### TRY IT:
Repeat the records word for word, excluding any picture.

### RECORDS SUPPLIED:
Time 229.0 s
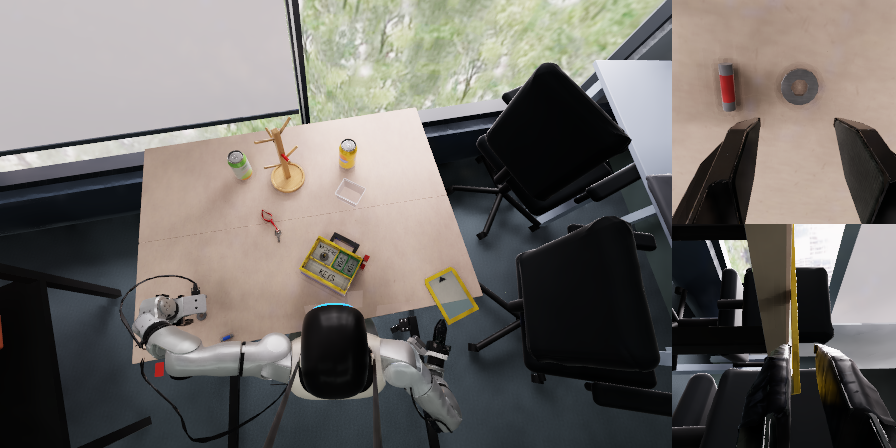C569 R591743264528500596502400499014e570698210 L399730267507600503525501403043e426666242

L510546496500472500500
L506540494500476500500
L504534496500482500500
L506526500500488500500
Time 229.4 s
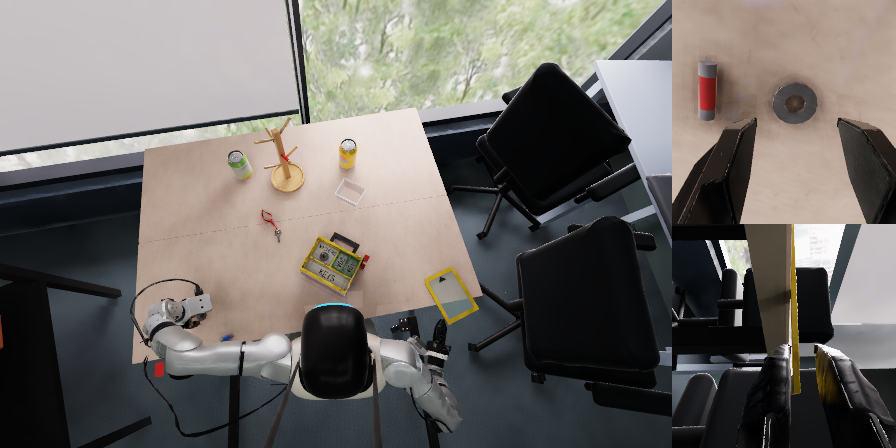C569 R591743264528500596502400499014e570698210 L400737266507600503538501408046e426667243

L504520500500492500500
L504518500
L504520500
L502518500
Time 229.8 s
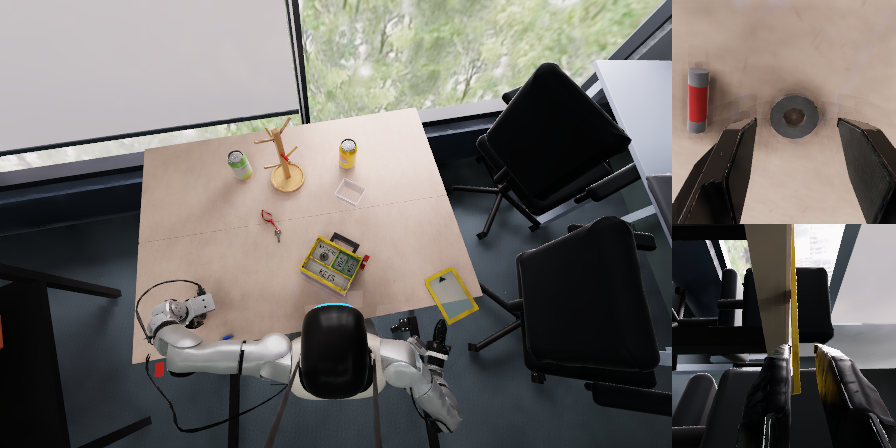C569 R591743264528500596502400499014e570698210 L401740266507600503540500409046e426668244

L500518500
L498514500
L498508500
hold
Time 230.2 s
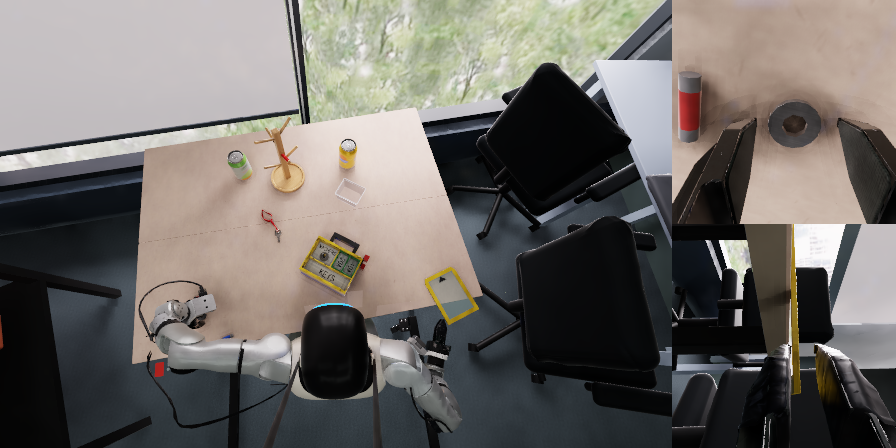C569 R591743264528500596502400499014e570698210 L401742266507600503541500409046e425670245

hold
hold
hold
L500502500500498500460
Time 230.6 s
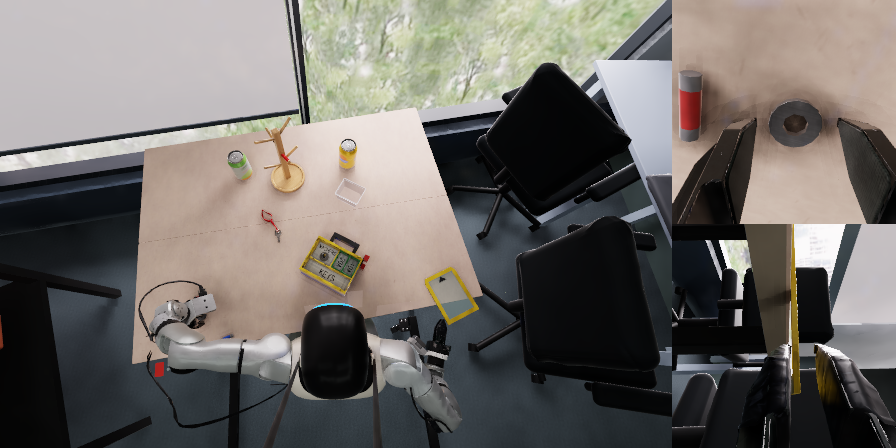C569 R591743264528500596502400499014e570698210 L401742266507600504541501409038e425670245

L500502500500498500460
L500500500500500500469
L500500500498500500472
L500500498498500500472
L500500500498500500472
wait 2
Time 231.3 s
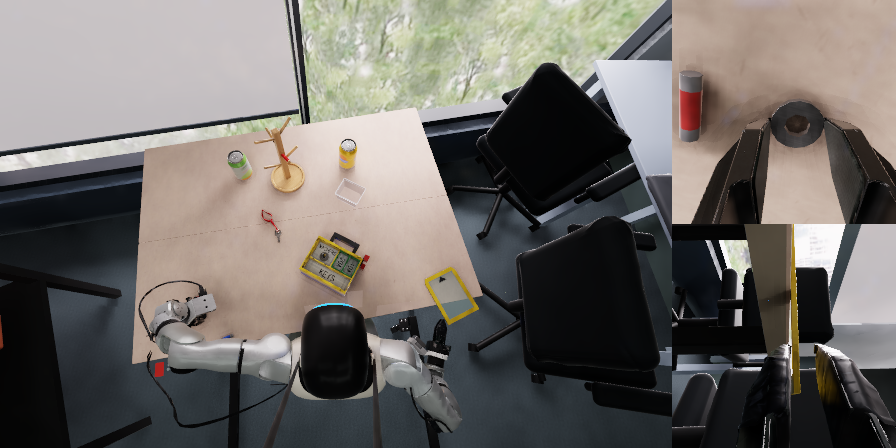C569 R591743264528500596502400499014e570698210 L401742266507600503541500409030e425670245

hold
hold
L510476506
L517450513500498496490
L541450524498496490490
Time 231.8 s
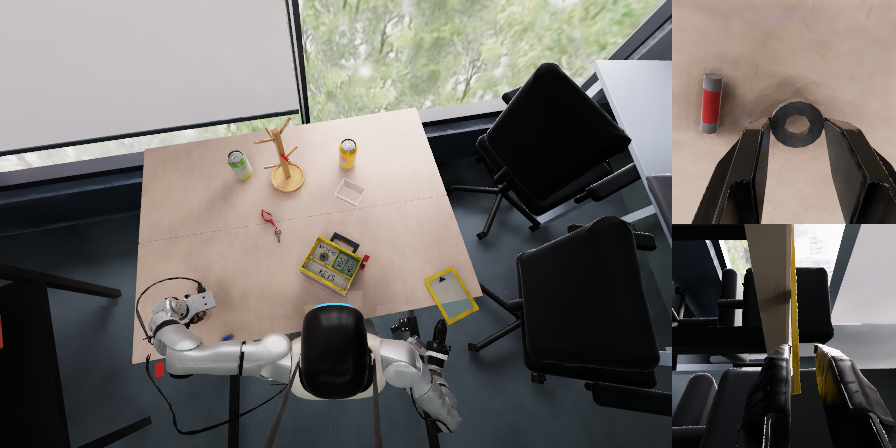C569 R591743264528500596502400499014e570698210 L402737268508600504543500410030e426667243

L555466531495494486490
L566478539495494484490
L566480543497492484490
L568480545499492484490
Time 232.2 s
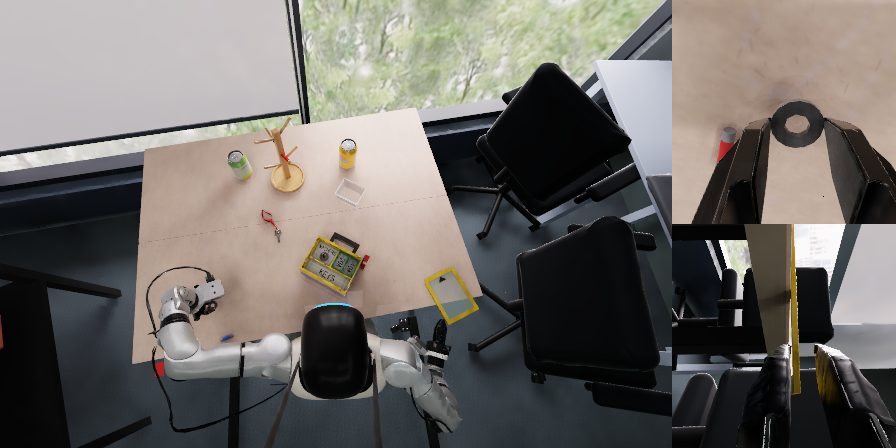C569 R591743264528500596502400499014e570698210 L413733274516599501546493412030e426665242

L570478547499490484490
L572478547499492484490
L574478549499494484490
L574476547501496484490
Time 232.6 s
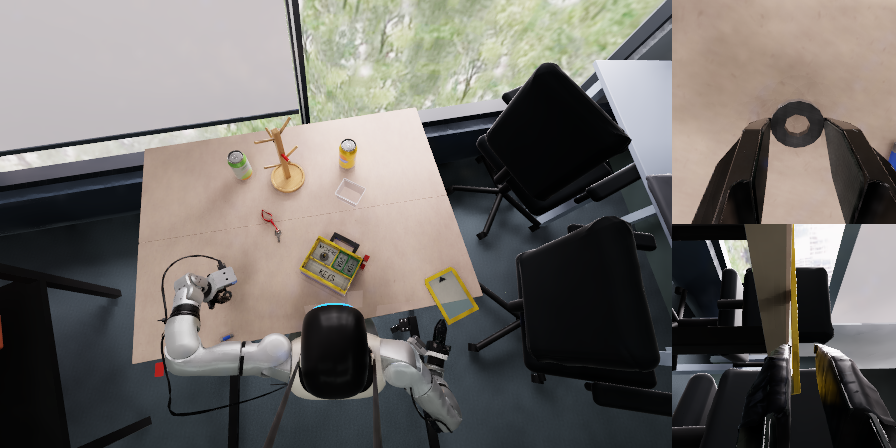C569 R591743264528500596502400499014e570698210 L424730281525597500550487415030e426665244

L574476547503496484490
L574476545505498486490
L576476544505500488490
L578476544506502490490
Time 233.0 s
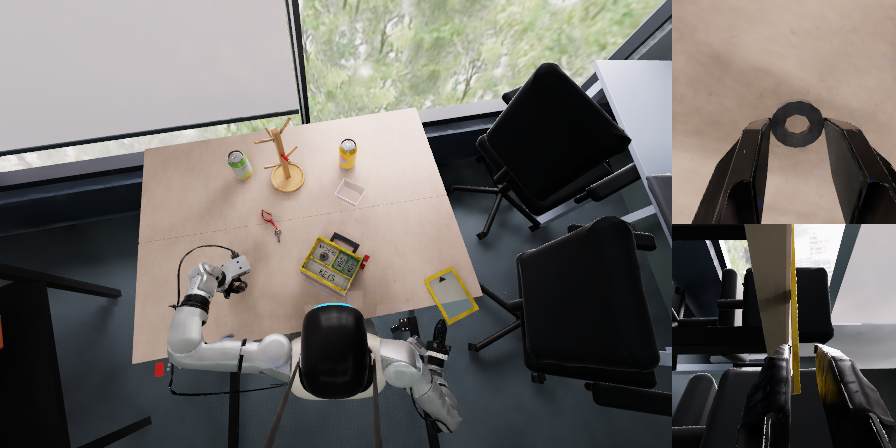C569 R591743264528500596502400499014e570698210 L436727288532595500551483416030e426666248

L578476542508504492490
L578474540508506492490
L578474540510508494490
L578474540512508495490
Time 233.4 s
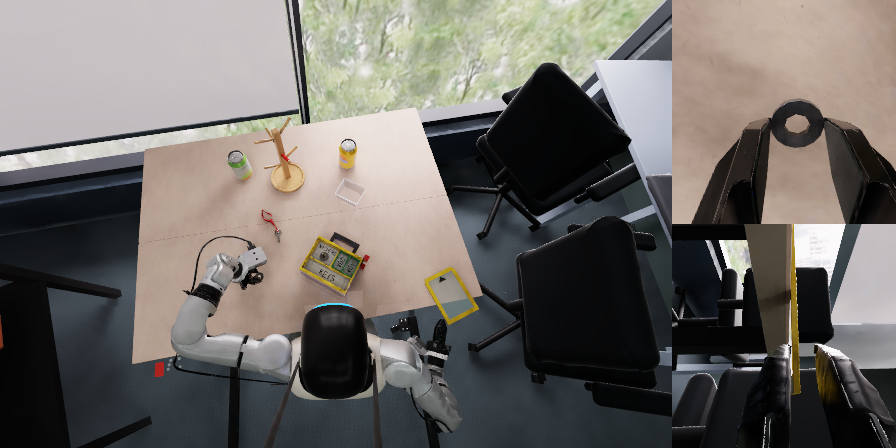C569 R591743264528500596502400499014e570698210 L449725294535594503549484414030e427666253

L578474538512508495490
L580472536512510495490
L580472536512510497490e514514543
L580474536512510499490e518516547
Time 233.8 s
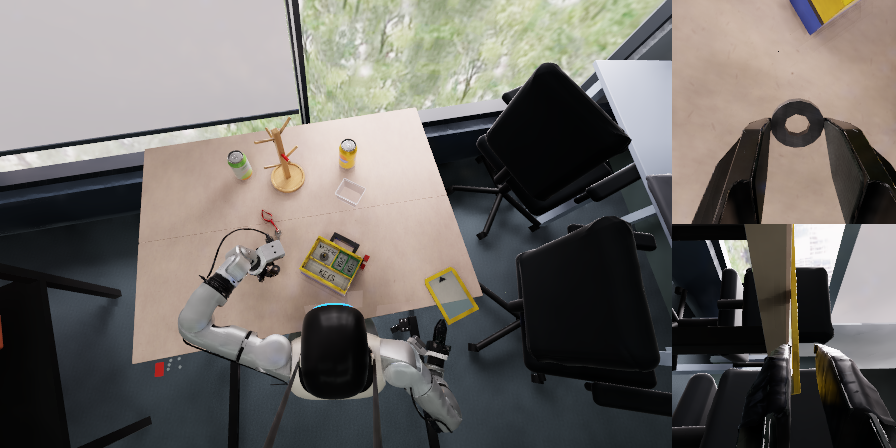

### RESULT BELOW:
Time 229.0 s
C569 R591743264528500596502400499014e570698210 L399730267507600503525501403043e426666242

L510546496500472500500
L506540494500476500500
L504534496500482500500
L506526500500488500500
Time 229.4 s
C569 R591743264528500596502400499014e570698210 L400737266507600503538501408046e426667243

L504520500500492500500
L504518500
L504520500
L502518500
Time 229.8 s
C569 R591743264528500596502400499014e570698210 L401740266507600503540500409046e426668244

L500518500
L498514500
L498508500
hold
Time 230.2 s
C569 R591743264528500596502400499014e570698210 L401742266507600503541500409046e425670245

hold
hold
hold
L500502500500498500460
Time 230.6 s
C569 R591743264528500596502400499014e570698210 L401742266507600504541501409038e425670245

L500502500500498500460
L500500500500500500469
L500500500498500500472
L500500498498500500472
L500500500498500500472
wait 2
Time 231.3 s
C569 R591743264528500596502400499014e570698210 L401742266507600503541500409030e425670245

hold
hold
L510476506
L517450513500498496490
L541450524498496490490
Time 231.8 s
C569 R591743264528500596502400499014e570698210 L402737268508600504543500410030e426667243

L555466531495494486490
L566478539495494484490
L566480543497492484490
L568480545499492484490
Time 232.2 s
C569 R591743264528500596502400499014e570698210 L413733274516599501546493412030e426665242

L570478547499490484490
L572478547499492484490
L574478549499494484490
L574476547501496484490
Time 232.6 s
C569 R591743264528500596502400499014e570698210 L424730281525597500550487415030e426665244

L574476547503496484490
L574476545505498486490
L576476544505500488490
L578476544506502490490
Time 233.0 s
C569 R591743264528500596502400499014e570698210 L436727288532595500551483416030e426666248

L578476542508504492490
L578474540508506492490
L578474540510508494490
L578474540512508495490
Time 233.4 s
C569 R591743264528500596502400499014e570698210 L449725294535594503549484414030e427666253

L578474538512508495490
L580472536512510495490
L580472536512510497490e514514543
L580474536512510499490e518516547
Time 233.8 s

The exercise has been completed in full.